I think some videos of your riding group are needed here...

I don't have youtube for videos, but maybe I can get some still frames.

 

[erobz]

Professional cyclists achieve astonishing acceleration but don’t flip over backwards. It would seem perverse to try to do the lift entirely by pedal power when it would be so much easier to get a start using the body’s inertia. No doubt pedal power comes into play thereafter.

To me personally it feels like you are initiating pedaling (in a high gear), while leaning back simultaneously. It puts a "smooth" tension in your arms.

 

[A.T.]

Does that mean they push down on the handlebars while the front wheel is still grounded, throwing the body up and back, so that they can then pull up on the handlebars when the front wheel leaves the ground?

Things you could do:

- Start with your CoM as high as possible.
- Once the front wheel looses support, drop your body down, so the CoM of bike+rider accelerates downwards.

This reduces the ground support force on the back wheel during the single wheel support phase (it becomes less than m*g), and thus the torque that this support force creates on bike+rider around their CoM.

If you additionally drop body backwards, then the CoM also moves back, which reduces the lever arm of that support force on the back wheel around the CoM.

This seems to be what the riders in the videos are doing.

 

[erobz]

@berkeman I'm in the grey shirt. This is Mt. Creek Bike Park in New Jersey.

This is me coming off of a pretty nice sized drop.

And landing!

We are all in our 40's and 50's. I only get out to do this 1 to 2 times annually. Otherwise we prefer to ride technical XC (Enduro).

 

[A.T.]

@erobz Another numerical solution approach:
- Define a vector field, by assigning each point in space the orientation of the bike during a jump from a given launch point.
- Use a streamline algorithm on that vector field, to compute the landing ramp profile that is always parallel to the local bike orientation vector.

@erobz I have experimented with the approach above a bit. I'm getting the impression that the inverse relationship of $\omega$ and $v$ can make it difficult to find a landing zone profile that results in a two wheel landing for a wide range of $v$.

What range of $v$ can be covered, is highly sensitive to the relationship $\omega(v)$, which is affected by the active measures the rider takes to avoid front wheel drop. In the two examples below I changed $I$ to demonstrate this. The values of $I$ are unrealistic, I just use them to reduce $\omega$ which could also be achieved by rider actions.

arrows: bike orientations
red lines: example trajectories for $v=1 \dots 10 m/s$
black line: example landing zone profile with 2 wheel landing for the trajectories which intersect it.

 

[erobz]

View attachment 370686
View attachment 370687

So the drop height (minimum the rider drops) here is like a third of a meter here in these graphs? If the moment of inertia is low the profile is convex, and if high it becomes "mostly" concave. All interesting things.

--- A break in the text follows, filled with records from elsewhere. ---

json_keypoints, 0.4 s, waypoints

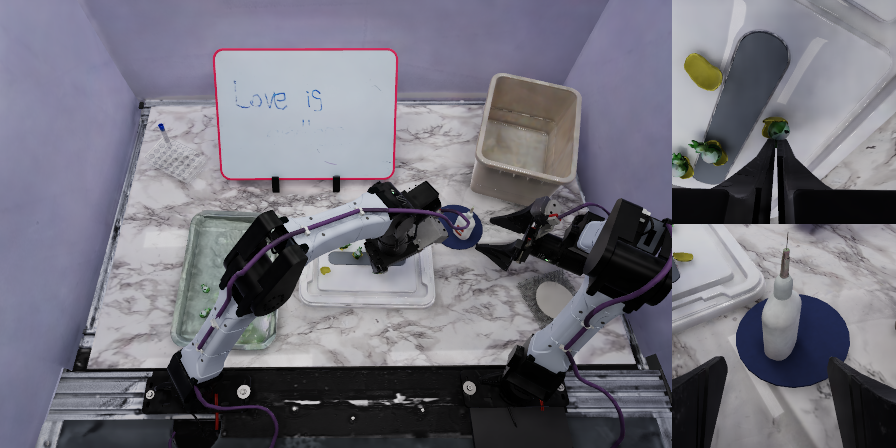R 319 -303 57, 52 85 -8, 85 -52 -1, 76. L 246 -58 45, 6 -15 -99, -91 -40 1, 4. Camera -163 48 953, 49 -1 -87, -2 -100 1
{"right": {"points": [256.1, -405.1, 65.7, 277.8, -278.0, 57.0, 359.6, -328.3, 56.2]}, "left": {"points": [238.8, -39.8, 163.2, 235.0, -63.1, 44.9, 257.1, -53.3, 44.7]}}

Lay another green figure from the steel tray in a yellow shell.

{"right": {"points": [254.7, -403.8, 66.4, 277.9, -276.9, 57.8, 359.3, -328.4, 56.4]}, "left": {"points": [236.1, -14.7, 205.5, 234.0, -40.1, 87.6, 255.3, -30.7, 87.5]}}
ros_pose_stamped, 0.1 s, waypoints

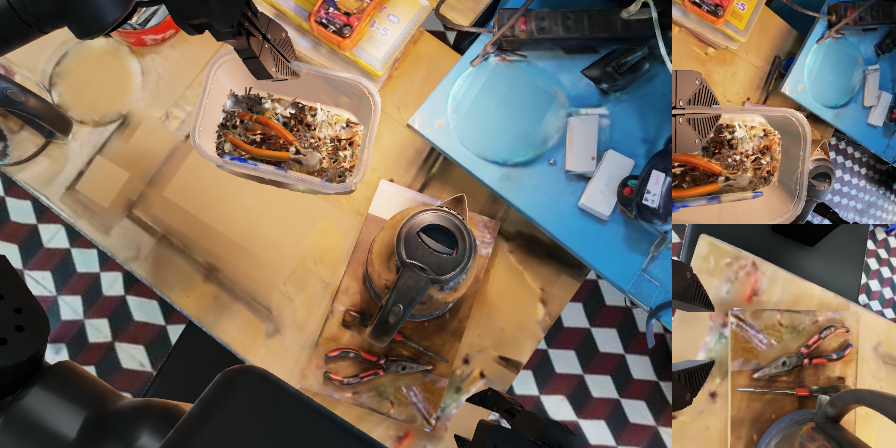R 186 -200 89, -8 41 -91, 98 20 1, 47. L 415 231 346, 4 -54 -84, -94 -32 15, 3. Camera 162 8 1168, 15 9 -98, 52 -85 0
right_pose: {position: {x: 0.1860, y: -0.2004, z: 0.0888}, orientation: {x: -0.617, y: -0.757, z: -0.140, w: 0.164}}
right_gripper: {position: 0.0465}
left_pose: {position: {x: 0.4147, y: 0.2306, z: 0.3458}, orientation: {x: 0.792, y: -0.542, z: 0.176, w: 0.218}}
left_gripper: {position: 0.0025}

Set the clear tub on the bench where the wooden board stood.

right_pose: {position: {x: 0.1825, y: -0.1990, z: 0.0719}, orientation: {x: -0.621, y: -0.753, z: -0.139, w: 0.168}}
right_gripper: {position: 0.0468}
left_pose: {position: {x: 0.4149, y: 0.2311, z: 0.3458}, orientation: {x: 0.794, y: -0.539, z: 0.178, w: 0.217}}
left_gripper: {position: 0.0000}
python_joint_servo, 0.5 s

Given that most bikes and riders are similarly sized; in a passive drop (one that lets physics control the rotational dynamics as opposed to the rider input) there could be a "most" reasonable profile for the most averagely sized rider on a given drop it seems.

 

[A.T.]

So the drop height (minimum the rider drops) here is like a third of a meter here in these graphs?

If you want to allow very slow passive going over the edge, then you cannot have a high initial drop. The bike will just flip over forward.

If the moment of inertia is low the profile is convex, and if high it becomes "mostly" concave. All interesting things.

Yeah, but the $I$ required for the concave profile (2nd plot) assuming passive rider is unrealistically high. In real life, making $\omega$ that low, would require an active rider.

Given that most bikes and riders are similarly sized; in a passive drop (one that lets physics control the rotational dynamics as opposed to the rider input) there could be a "most" reasonable profile for the most averagely sized rider on a given drop it seems.

Passive drop with somewhat realistic $I$ results in those convex profiles (1st plot), which cover only a small range of $v$, and even in the valid range of $v$ you never fly very high above the ground. That's because the orientation of the bike is very close to its motion direction (see red arrows along the trajectories).

But to be honest, I don't really know the actual $I$ of a passive rider. Just that the optimal profile is highly sensitive to $\omega$, which makes it rather difficult to find one that works for all riders. I think that at very low speeds, even novice riders will intuitively do counter the front wheel drop.